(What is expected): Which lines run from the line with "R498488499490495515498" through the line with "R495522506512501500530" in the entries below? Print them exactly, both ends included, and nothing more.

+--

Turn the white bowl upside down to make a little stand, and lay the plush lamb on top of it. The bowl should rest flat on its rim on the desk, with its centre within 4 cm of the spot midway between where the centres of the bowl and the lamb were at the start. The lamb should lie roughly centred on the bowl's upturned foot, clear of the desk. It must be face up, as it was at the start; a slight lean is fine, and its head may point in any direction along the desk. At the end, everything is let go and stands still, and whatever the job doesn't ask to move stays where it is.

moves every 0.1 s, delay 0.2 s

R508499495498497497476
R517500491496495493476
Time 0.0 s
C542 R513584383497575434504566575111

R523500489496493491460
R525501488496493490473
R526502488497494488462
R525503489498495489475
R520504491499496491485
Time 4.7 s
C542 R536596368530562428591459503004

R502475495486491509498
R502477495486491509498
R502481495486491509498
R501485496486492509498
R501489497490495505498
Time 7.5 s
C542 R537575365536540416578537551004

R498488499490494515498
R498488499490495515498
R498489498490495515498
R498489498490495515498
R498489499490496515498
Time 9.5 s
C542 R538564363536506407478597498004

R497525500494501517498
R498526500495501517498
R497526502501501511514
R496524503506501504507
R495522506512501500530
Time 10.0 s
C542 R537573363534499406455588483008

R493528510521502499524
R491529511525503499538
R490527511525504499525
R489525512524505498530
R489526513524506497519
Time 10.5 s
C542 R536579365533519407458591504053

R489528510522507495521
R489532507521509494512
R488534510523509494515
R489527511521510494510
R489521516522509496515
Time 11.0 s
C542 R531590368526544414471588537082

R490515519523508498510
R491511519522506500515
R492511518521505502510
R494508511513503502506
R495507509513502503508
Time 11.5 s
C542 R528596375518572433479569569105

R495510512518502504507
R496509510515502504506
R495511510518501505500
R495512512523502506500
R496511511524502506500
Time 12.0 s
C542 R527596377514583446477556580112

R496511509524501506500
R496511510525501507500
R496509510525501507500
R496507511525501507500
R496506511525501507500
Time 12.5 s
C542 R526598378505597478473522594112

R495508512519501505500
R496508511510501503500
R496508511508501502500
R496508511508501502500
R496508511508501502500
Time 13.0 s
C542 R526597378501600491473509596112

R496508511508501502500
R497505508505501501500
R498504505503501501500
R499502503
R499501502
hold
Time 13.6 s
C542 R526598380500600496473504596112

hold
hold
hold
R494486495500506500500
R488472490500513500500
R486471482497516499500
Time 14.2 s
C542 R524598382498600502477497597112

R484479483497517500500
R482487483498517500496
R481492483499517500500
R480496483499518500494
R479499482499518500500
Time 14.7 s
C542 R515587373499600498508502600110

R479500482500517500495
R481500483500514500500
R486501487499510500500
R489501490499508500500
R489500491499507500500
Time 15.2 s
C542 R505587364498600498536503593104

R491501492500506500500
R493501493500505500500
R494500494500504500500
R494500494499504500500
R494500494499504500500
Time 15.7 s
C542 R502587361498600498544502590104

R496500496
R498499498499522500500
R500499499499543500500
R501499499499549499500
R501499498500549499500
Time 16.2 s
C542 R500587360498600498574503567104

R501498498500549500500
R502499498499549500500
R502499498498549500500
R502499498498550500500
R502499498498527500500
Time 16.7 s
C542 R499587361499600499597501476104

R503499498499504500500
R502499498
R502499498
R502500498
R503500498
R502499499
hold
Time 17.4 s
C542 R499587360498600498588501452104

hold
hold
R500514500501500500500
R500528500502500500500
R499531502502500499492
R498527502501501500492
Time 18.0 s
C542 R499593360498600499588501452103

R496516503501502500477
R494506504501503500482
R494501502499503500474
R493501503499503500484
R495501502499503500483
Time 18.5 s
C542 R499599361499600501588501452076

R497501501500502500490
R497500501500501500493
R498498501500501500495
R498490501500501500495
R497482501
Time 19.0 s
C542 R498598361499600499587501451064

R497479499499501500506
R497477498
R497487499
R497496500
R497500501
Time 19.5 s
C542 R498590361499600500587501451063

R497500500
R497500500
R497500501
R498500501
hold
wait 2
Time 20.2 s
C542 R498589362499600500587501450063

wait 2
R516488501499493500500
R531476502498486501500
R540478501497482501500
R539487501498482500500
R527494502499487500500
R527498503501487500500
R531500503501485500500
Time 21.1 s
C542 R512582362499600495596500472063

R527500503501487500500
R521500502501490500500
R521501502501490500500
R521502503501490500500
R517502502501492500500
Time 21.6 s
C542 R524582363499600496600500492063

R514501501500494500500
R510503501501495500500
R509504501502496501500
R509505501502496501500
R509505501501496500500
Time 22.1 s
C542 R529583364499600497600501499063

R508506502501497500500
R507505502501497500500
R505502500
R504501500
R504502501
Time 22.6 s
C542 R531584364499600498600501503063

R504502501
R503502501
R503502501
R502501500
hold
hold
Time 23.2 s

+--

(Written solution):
R498488499490495515498
R498489498490495515498
R498489498490495515498
R498489499490496515498
Time 9.5 s
C542 R538564363536506407478597498004

R497525500494501517498
R498526500495501517498
R497526502501501511514
R496524503506501504507
R495522506512501500530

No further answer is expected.